Drumlines and long lines have been used successfully in Recife in a long term program, where shark attacks have been reduced by around 97%. Sharks are initially caught on baited drum lines. Once captured, the sharks (if found alive) are humanely handled and tagged. They are then relocated offshore and their movements are tracked. The project is known as the Shark Monitoring Program of Recife (SMPR). A report assessing the program's performance was published in 2013. It stated: "Overall, the SMPR seems to be less detrimental than shark meshing strategies while clearly contributing for enhancing bather safety; thus, it may provide an effective, ecologically balanced tool for assisting in shark attack mitigation."

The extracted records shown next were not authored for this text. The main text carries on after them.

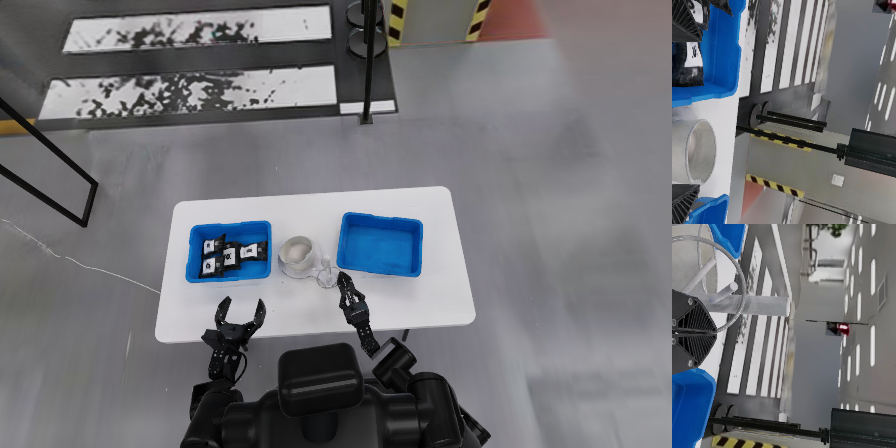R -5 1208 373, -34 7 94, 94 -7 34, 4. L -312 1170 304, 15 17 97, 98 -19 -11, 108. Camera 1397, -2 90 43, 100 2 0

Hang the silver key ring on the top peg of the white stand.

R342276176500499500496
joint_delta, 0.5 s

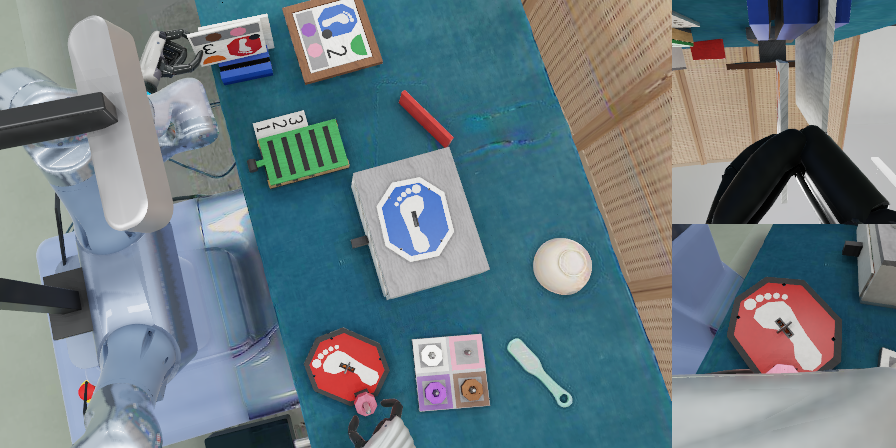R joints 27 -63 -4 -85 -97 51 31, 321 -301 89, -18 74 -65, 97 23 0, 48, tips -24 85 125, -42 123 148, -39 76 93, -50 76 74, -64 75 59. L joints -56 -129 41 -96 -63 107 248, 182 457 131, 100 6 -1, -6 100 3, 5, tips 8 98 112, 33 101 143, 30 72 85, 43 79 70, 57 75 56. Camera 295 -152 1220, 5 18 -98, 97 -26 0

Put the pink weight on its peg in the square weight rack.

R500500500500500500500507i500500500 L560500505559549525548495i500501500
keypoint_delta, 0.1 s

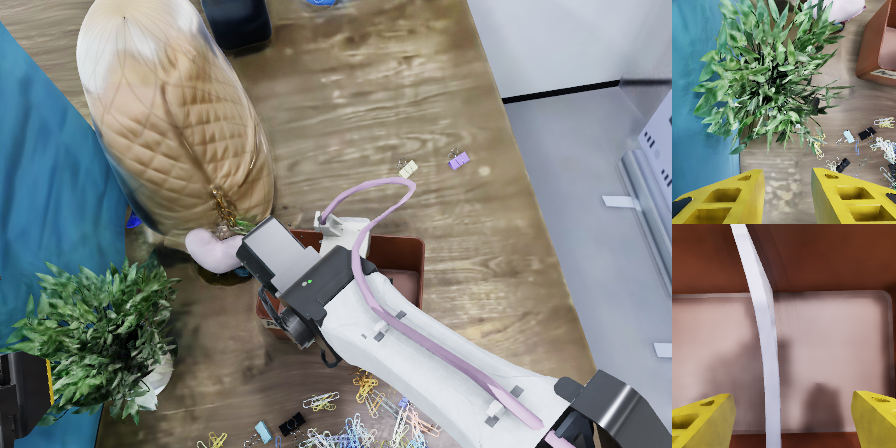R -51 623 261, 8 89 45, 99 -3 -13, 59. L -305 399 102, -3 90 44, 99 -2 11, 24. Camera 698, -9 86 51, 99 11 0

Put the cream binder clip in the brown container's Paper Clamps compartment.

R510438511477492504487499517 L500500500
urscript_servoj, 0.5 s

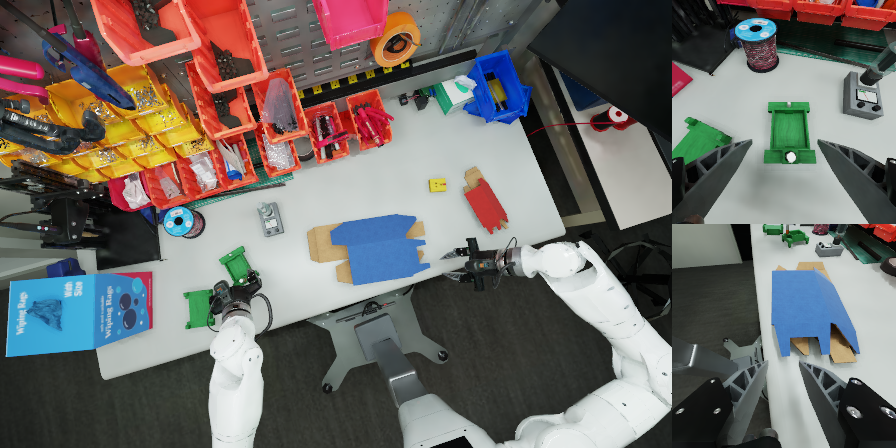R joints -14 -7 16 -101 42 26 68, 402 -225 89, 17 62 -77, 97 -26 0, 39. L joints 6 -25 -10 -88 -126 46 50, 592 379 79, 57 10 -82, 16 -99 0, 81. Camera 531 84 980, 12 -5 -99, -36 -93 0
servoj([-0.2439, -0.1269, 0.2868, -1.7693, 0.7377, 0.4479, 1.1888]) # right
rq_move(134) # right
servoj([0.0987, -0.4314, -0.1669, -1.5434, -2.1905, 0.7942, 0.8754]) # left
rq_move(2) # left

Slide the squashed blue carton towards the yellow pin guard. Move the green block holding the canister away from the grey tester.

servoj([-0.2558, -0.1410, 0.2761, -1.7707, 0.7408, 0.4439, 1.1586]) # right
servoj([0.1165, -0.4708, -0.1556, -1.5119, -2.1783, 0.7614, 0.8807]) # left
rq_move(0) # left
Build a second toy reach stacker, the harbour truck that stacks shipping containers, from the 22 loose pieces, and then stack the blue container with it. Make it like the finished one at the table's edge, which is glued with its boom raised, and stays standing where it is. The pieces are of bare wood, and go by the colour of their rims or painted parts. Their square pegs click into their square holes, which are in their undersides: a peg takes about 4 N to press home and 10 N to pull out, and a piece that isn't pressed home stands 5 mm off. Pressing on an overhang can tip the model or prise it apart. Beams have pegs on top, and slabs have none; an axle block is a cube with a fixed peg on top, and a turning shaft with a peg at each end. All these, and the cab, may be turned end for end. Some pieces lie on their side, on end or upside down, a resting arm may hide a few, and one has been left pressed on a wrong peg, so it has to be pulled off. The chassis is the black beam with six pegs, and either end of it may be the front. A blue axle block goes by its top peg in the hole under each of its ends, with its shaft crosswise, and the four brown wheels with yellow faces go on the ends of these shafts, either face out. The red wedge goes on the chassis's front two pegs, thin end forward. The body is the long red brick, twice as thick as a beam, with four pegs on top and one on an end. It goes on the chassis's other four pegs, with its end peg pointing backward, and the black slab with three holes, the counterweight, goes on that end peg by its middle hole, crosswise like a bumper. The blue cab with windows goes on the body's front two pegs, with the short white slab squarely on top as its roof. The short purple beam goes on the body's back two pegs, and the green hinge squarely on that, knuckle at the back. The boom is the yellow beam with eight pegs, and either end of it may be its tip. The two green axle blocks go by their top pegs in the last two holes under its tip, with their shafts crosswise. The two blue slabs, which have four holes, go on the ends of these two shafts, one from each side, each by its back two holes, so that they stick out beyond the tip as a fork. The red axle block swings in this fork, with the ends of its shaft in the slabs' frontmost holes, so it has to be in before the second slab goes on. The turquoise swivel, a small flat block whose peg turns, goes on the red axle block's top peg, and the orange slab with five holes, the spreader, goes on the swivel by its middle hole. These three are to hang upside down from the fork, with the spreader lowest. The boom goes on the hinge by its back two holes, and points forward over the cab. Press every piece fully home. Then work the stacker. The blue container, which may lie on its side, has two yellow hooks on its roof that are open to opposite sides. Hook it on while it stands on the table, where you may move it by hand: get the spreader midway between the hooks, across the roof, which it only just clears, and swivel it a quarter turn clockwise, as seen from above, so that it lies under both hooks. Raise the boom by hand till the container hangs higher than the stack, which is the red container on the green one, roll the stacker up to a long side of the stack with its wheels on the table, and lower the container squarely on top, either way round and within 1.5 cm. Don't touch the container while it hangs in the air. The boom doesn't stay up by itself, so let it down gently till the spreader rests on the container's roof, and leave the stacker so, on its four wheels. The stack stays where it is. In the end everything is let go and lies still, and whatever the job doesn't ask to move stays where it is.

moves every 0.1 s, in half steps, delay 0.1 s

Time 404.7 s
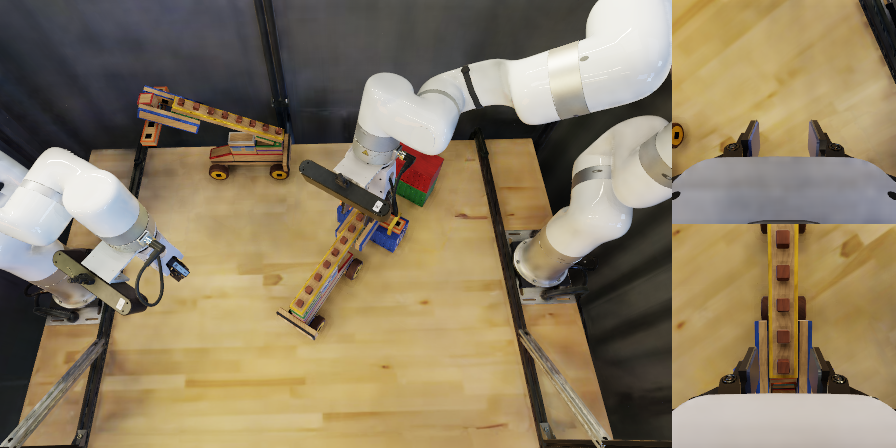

=== Réunion Island (France) ===
The prevalence of shark attacks at Réunion Island—there were 19 attacks between 2011 and 2016, including seven which were fatal—prompted Réunion island's government to carry out a range of systematic long term shark protection activities, including a shark cull, utilising "smart" drumlines and longlines. In the five years to August 2016, more than 170 sharks died as part of the cull.

In 2015, two shark-proof fences were strung at beaches to the west of the island, at a cost of €2 million. Maintenance of the fences is projected to cost €1 million a year. The protective nets / shark enclosures at the two beaches have a total length of just under 1 mile and are subject to damage from heavy swell. On 27 August 2016 a surfer lost an arm and a foot from a shark attack while surfing within one of the enclosures. It was reported that at the time of the attack there was a two-meter hole in the nets, most probably caused by the swell.